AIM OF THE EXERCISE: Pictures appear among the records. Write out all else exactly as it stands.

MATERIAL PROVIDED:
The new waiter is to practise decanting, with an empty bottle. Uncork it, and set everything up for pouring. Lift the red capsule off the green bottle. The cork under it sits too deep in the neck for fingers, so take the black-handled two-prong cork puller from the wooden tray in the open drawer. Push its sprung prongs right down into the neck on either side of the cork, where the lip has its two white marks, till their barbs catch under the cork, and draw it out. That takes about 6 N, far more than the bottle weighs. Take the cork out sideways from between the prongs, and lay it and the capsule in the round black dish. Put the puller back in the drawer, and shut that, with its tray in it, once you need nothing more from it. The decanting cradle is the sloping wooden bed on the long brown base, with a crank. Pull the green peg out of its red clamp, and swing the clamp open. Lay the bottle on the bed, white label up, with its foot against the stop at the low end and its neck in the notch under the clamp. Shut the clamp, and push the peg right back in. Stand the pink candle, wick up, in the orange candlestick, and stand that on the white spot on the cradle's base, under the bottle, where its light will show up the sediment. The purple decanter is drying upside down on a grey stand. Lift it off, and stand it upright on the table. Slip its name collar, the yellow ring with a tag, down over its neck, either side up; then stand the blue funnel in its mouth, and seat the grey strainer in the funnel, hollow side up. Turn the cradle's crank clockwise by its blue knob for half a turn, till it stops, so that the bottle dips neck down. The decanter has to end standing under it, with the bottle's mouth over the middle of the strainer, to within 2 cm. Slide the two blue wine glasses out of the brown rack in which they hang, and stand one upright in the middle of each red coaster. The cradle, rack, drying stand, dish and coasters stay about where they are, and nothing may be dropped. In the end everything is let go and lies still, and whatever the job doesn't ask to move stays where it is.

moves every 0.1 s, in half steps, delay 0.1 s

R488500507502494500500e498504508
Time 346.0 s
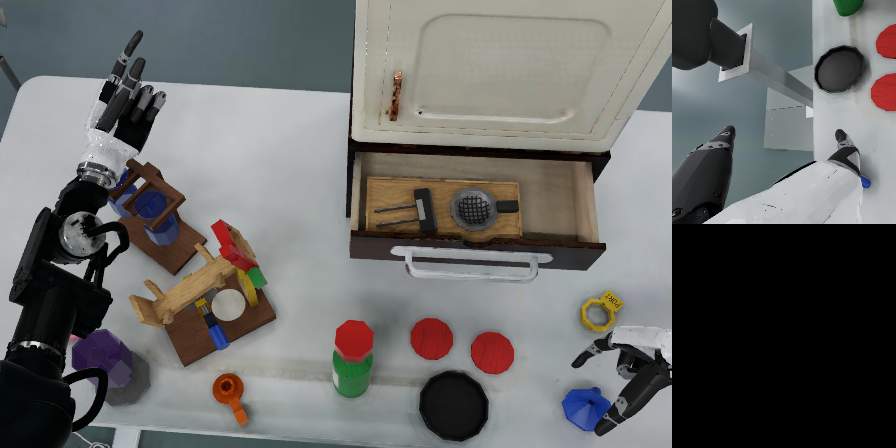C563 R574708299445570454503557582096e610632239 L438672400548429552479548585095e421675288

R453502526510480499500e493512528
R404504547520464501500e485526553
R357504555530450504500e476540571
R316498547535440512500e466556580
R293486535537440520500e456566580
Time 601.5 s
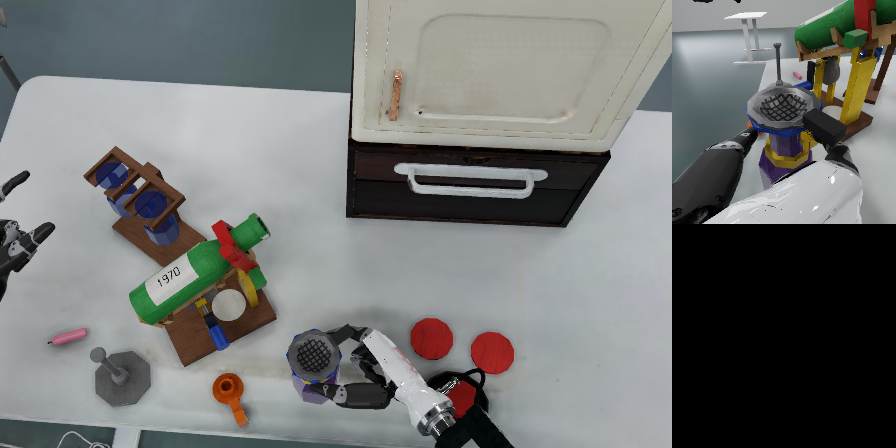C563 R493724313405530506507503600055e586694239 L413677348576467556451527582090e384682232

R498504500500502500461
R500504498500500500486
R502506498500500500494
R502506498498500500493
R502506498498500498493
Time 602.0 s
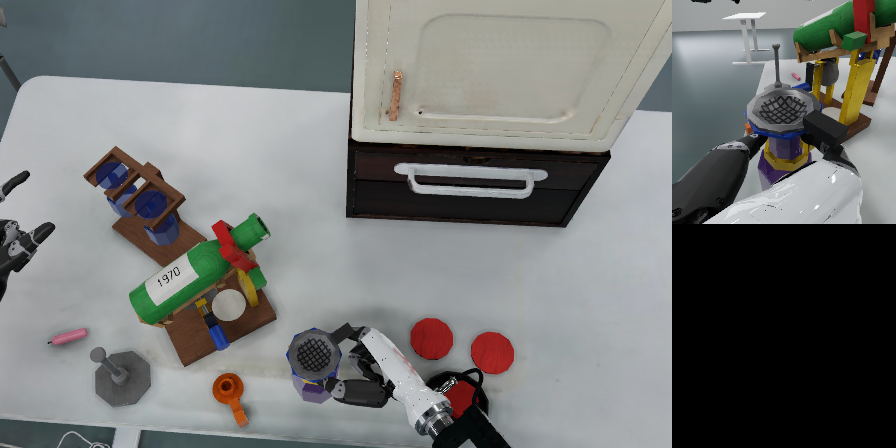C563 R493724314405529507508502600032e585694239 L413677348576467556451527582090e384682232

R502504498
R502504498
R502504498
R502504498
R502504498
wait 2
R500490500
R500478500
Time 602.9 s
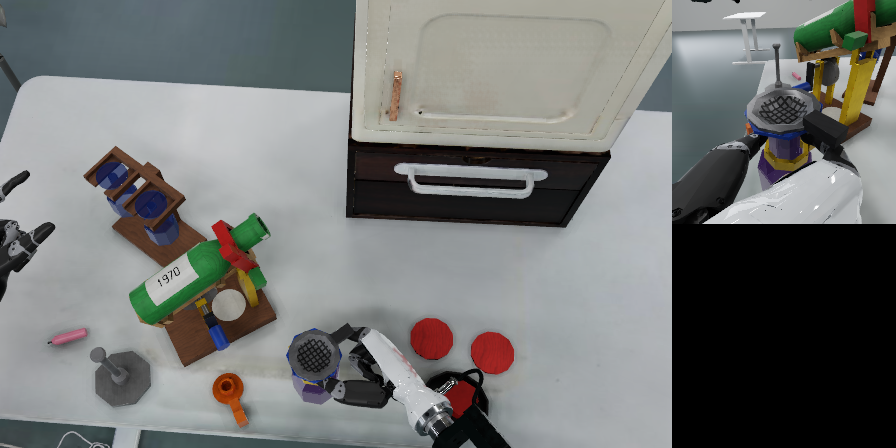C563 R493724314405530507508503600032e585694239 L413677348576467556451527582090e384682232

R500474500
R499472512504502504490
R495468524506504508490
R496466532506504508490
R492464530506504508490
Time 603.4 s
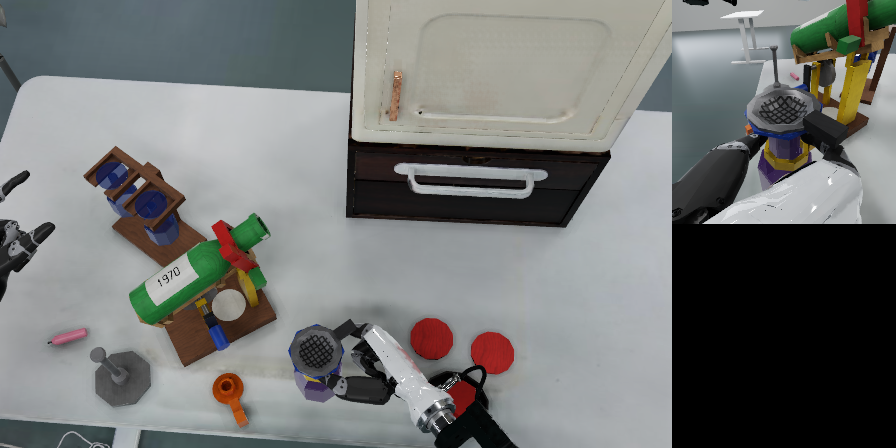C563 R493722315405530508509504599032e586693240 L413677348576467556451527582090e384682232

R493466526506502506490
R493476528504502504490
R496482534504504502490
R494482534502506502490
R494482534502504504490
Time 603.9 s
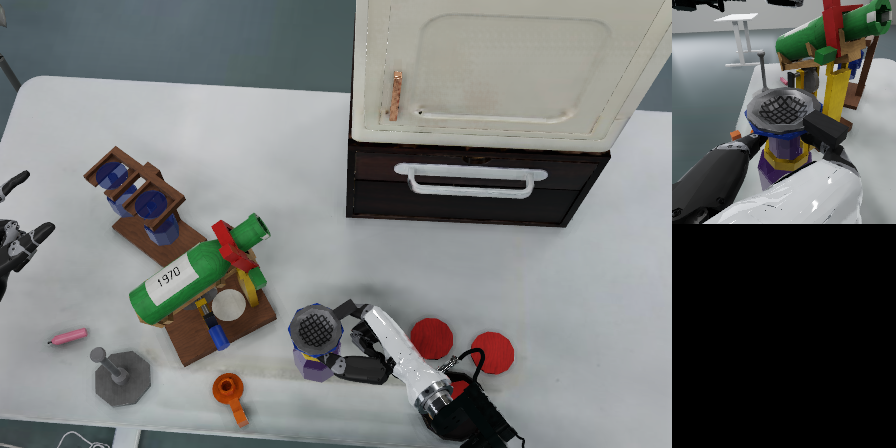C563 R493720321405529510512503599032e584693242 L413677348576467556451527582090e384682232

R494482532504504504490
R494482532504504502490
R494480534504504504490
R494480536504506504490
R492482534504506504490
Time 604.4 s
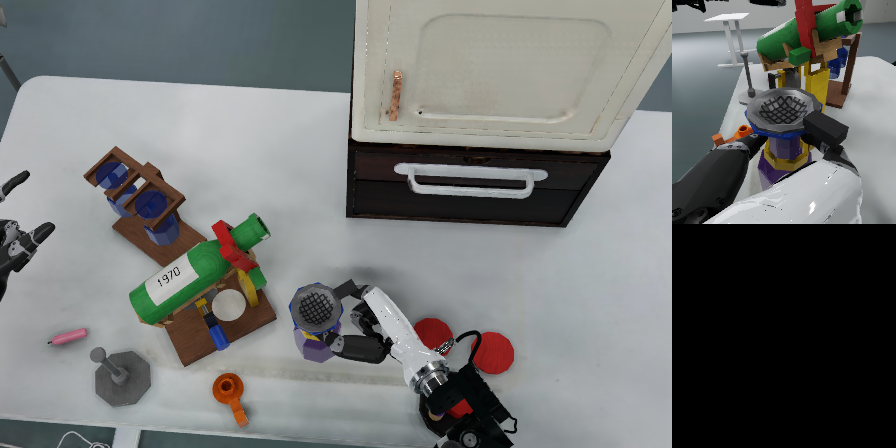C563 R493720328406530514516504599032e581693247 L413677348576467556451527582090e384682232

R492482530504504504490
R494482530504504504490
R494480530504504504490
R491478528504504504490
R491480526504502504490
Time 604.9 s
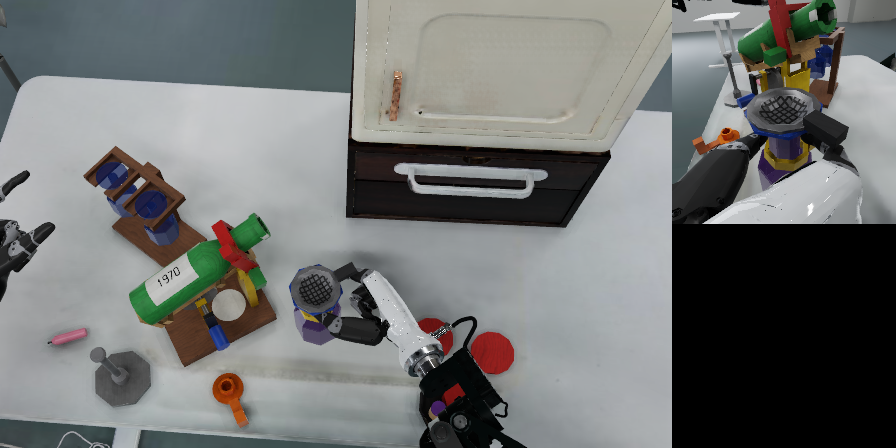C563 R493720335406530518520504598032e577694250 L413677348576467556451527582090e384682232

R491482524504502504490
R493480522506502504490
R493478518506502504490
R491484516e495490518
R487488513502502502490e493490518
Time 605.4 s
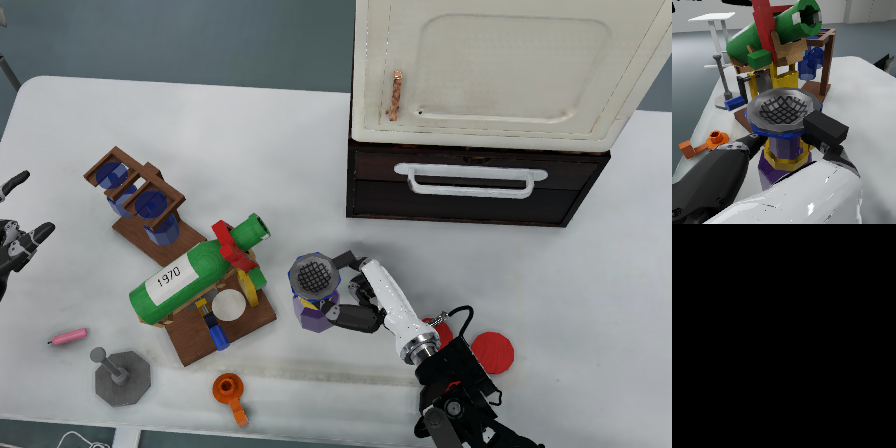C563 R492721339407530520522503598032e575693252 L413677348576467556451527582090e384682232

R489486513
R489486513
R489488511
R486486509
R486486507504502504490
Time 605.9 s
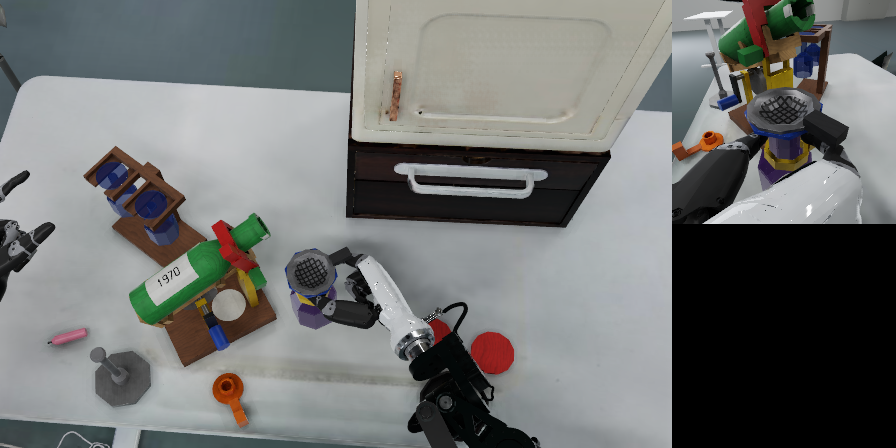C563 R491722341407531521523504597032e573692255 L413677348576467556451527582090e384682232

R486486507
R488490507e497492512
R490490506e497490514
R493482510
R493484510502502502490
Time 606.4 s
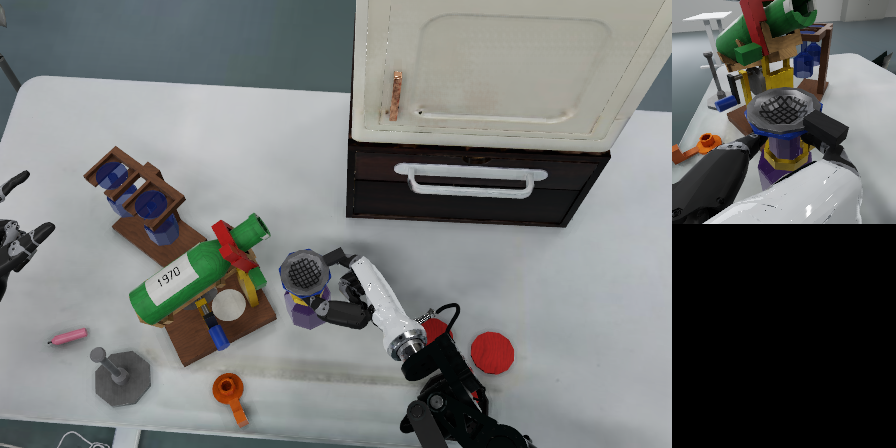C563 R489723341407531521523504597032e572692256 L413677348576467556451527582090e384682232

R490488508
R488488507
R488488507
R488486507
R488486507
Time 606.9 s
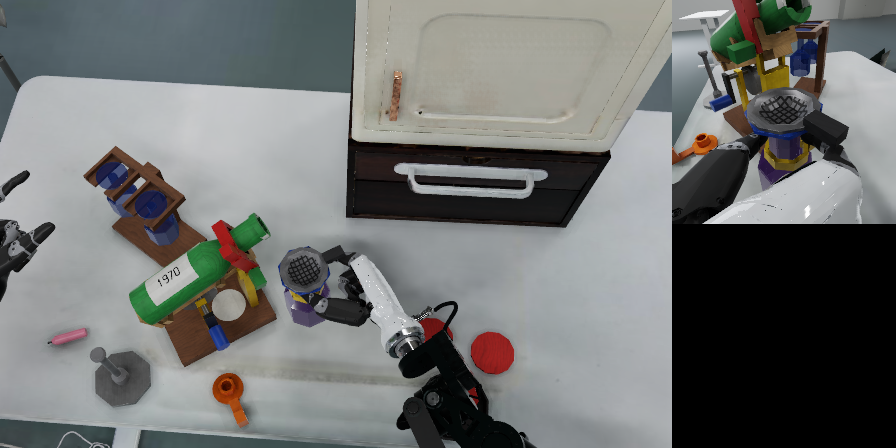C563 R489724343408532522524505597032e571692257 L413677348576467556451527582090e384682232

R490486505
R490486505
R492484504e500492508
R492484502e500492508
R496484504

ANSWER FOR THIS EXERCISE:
The new waiter is to practise decanting, with an empty bottle. Uncork it, and set everything up for pouring. Lift the red capsule off the green bottle. The cork under it sits too deep in the neck for fingers, so take the black-handled two-prong cork puller from the wooden tray in the open drawer. Push its sprung prongs right down into the neck on either side of the cork, where the lip has its two white marks, till their barbs catch under the cork, and draw it out. That takes about 6 N, far more than the bottle weighs. Take the cork out sideways from between the prongs, and lay it and the capsule in the round black dish. Put the puller back in the drawer, and shut that, with its tray in it, once you need nothing more from it. The decanting cradle is the sloping wooden bed on the long brown base, with a crank. Pull the green peg out of its red clamp, and swing the clamp open. Lay the bottle on the bed, white label up, with its foot against the stop at the low end and its neck in the notch under the clamp. Shut the clamp, and push the peg right back in. Stand the pink candle, wick up, in the orange candlestick, and stand that on the white spot on the cradle's base, under the bottle, where its light will show up the sediment. The purple decanter is drying upside down on a grey stand. Lift it off, and stand it upright on the table. Slip its name collar, the yellow ring with a tag, down over its neck, either side up; then stand the blue funnel in its mouth, and seat the grey strainer in the funnel, hollow side up. Turn the cradle's crank clockwise by its blue knob for half a turn, till it stops, so that the bottle dips neck down. The decanter has to end standing under it, with the bottle's mouth over the middle of the strainer, to within 2 cm. Slide the two blue wine glasses out of the brown rack in which they hang, and stand one upright in the middle of each red coaster. The cradle, rack, drying stand, dish and coasters stay about where they are, and nothing may be dropped. In the end everything is let go and lies still, and whatever the job doesn't ask to move stays where it is.

moves every 0.1 s, in half steps, delay 0.1 s

R488500507502494500500e498504508
Time 346.0 s
C563 R574708299445570454503557582096e610632239 L438672400548429552479548585095e421675288

R453502526510480499500e493512528
R404504547520464501500e485526553
R357504555530450504500e476540571
R316498547535440512500e466556580
R293486535537440520500e456566580
Time 601.5 s
C563 R493724313405530506507503600055e586694239 L413677348576467556451527582090e384682232

R498504500500502500461
R500504498500500500486
R502506498500500500494
R502506498498500500493
R502506498498500498493
Time 602.0 s
C563 R493724314405529507508502600032e585694239 L413677348576467556451527582090e384682232

R502504498
R502504498
R502504498
R502504498
R502504498
wait 2
R500490500
R500478500
Time 602.9 s
C563 R493724314405530507508503600032e585694239 L413677348576467556451527582090e384682232

R500474500
R499472512504502504490
R495468524506504508490
R496466532506504508490
R492464530506504508490
Time 603.4 s
C563 R493722315405530508509504599032e586693240 L413677348576467556451527582090e384682232

R493466526506502506490
R493476528504502504490
R496482534504504502490
R494482534502506502490
R494482534502504504490
Time 603.9 s
C563 R493720321405529510512503599032e584693242 L413677348576467556451527582090e384682232

R494482532504504504490
R494482532504504502490
R494480534504504504490
R494480536504506504490
R492482534504506504490
Time 604.4 s
C563 R493720328406530514516504599032e581693247 L413677348576467556451527582090e384682232

R492482530504504504490
R494482530504504504490
R494480530504504504490
R491478528504504504490
R491480526504502504490
Time 604.9 s
C563 R493720335406530518520504598032e577694250 L413677348576467556451527582090e384682232

R491482524504502504490
R493480522506502504490
R493478518506502504490
R491484516e495490518
R487488513502502502490e493490518
Time 605.4 s
C563 R492721339407530520522503598032e575693252 L413677348576467556451527582090e384682232

R489486513
R489486513
R489488511
R486486509
R486486507504502504490
Time 605.9 s
C563 R491722341407531521523504597032e573692255 L413677348576467556451527582090e384682232

R486486507
R488490507e497492512
R490490506e497490514
R493482510
R493484510502502502490
Time 606.4 s
C563 R489723341407531521523504597032e572692256 L413677348576467556451527582090e384682232

R490488508
R488488507
R488488507
R488486507
R488486507
Time 606.9 s
C563 R489724343408532522524505597032e571692257 L413677348576467556451527582090e384682232

R490486505
R490486505
R492484504e500492508
R492484502e500492508
R496484504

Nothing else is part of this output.